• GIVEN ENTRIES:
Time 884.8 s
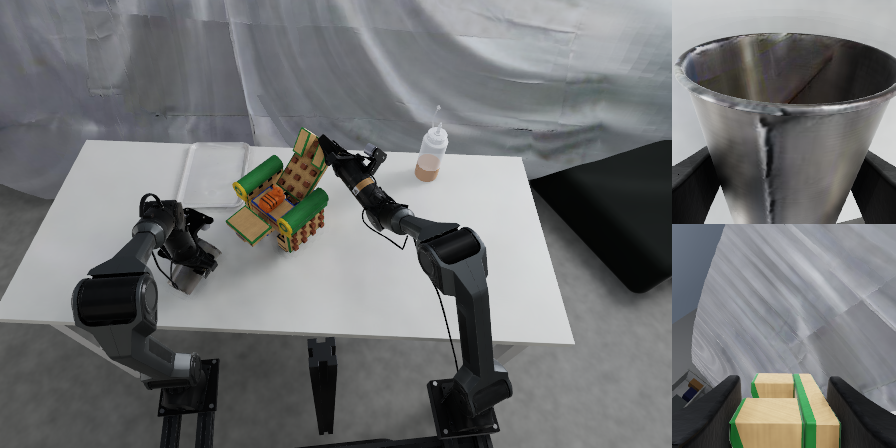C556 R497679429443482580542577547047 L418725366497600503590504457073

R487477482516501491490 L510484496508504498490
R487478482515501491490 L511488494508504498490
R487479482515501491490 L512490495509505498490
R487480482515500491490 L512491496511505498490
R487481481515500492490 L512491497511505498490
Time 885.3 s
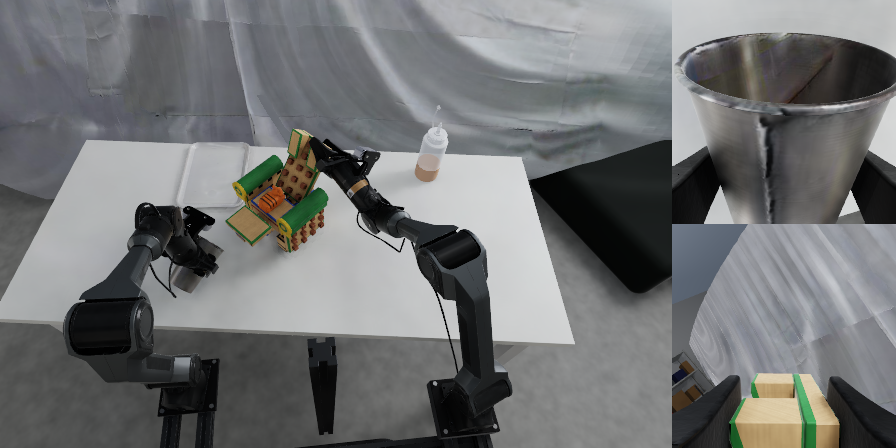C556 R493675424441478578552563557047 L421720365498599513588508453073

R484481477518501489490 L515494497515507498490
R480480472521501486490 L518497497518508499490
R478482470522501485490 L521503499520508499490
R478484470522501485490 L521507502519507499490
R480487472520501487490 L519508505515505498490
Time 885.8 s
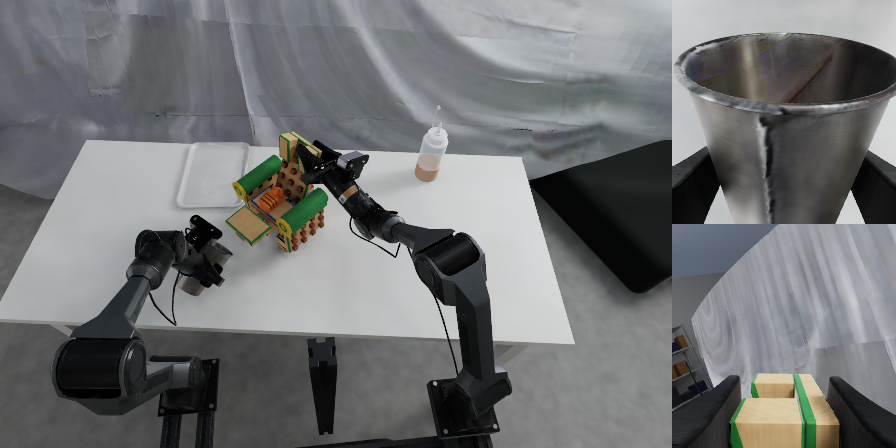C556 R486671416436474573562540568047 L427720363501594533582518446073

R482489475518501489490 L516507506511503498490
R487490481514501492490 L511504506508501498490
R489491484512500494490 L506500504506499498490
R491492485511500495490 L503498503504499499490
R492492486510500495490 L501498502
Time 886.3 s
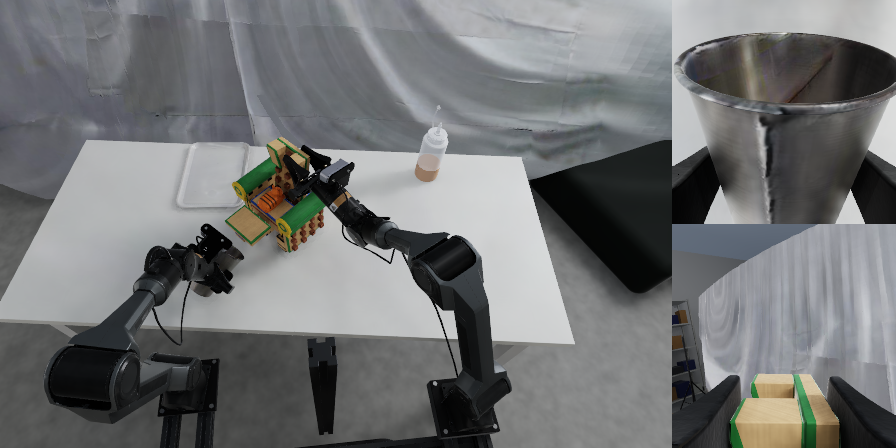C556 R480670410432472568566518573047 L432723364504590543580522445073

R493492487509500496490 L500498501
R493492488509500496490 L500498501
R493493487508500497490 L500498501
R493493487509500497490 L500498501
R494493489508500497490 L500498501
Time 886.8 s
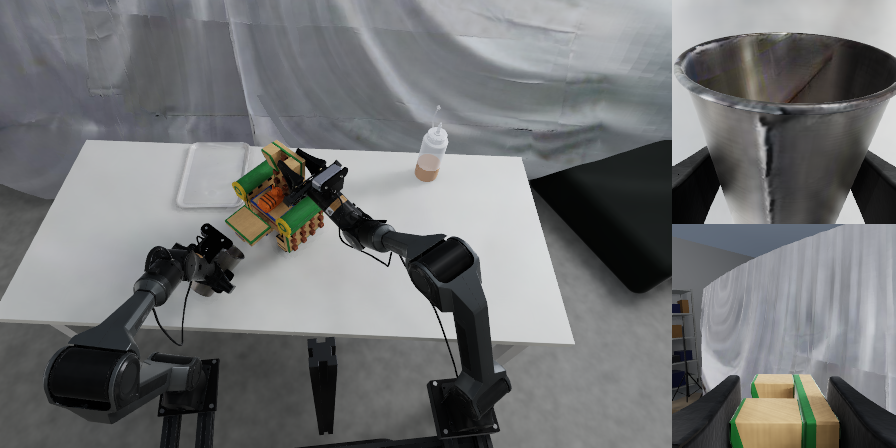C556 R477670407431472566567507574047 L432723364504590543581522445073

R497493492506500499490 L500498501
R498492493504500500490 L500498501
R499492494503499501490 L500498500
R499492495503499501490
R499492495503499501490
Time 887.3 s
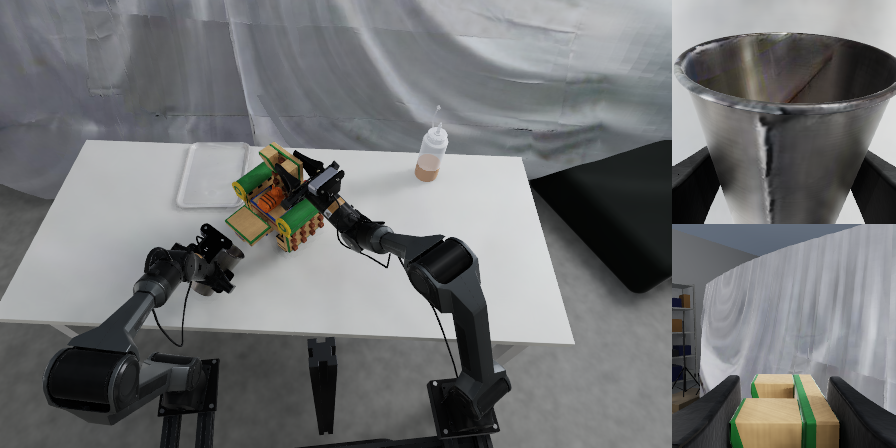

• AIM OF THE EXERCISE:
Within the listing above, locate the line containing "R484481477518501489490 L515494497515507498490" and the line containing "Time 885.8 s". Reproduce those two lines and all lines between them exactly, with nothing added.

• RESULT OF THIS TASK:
R484481477518501489490 L515494497515507498490
R480480472521501486490 L518497497518508499490
R478482470522501485490 L521503499520508499490
R478484470522501485490 L521507502519507499490
R480487472520501487490 L519508505515505498490
Time 885.8 s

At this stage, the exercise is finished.